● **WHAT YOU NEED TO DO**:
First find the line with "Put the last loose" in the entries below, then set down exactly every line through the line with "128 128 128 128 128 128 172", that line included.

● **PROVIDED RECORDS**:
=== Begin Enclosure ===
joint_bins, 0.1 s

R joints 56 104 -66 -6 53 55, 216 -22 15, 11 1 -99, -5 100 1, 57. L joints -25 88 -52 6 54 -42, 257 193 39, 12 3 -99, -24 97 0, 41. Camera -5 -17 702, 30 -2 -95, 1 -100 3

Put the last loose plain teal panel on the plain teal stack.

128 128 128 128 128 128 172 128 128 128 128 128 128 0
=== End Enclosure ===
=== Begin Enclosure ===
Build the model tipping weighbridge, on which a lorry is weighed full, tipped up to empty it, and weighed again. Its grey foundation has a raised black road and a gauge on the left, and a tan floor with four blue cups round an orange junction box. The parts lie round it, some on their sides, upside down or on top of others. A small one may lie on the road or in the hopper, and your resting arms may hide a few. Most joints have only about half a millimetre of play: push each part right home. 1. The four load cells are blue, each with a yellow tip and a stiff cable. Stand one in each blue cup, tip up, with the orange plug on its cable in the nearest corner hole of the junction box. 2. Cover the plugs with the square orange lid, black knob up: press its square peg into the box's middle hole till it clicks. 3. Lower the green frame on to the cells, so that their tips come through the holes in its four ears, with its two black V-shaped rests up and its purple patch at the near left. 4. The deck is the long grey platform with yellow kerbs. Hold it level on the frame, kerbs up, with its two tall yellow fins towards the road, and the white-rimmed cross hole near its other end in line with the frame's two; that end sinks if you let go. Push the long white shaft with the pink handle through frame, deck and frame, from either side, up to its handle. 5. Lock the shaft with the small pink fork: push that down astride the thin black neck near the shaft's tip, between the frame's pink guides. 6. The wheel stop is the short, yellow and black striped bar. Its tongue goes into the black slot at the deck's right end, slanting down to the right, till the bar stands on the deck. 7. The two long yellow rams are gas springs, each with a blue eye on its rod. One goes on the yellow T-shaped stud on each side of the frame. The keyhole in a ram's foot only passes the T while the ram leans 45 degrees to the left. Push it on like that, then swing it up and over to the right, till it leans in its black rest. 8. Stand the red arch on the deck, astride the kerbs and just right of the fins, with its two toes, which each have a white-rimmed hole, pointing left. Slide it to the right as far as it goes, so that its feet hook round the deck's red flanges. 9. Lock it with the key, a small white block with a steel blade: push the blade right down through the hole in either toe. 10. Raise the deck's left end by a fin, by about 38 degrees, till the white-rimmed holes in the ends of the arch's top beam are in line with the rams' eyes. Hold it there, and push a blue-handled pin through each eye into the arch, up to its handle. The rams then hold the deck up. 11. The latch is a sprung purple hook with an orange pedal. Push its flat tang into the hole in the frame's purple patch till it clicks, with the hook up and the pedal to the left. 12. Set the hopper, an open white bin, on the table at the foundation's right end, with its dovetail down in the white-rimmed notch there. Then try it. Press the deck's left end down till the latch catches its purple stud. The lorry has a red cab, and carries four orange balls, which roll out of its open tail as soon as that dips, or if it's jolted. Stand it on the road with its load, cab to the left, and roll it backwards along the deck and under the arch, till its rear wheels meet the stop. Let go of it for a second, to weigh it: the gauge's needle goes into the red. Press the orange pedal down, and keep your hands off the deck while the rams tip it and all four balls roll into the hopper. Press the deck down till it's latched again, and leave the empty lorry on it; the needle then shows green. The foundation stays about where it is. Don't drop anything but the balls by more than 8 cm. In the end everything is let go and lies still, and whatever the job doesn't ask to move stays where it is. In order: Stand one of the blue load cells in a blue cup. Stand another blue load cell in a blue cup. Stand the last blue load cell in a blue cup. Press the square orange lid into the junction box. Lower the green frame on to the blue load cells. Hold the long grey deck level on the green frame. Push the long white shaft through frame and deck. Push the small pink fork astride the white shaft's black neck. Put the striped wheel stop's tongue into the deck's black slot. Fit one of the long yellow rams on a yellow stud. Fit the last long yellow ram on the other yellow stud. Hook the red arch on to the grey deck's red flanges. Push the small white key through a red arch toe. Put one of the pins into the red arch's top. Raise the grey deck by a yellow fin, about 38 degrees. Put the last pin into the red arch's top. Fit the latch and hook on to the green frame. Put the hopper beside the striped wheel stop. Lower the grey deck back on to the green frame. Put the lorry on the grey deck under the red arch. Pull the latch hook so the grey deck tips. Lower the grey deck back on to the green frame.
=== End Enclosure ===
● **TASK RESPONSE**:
Put the last loose plain teal panel on the plain teal stack.

128 128 128 128 128 128 172 128 128 128 128 128 128 0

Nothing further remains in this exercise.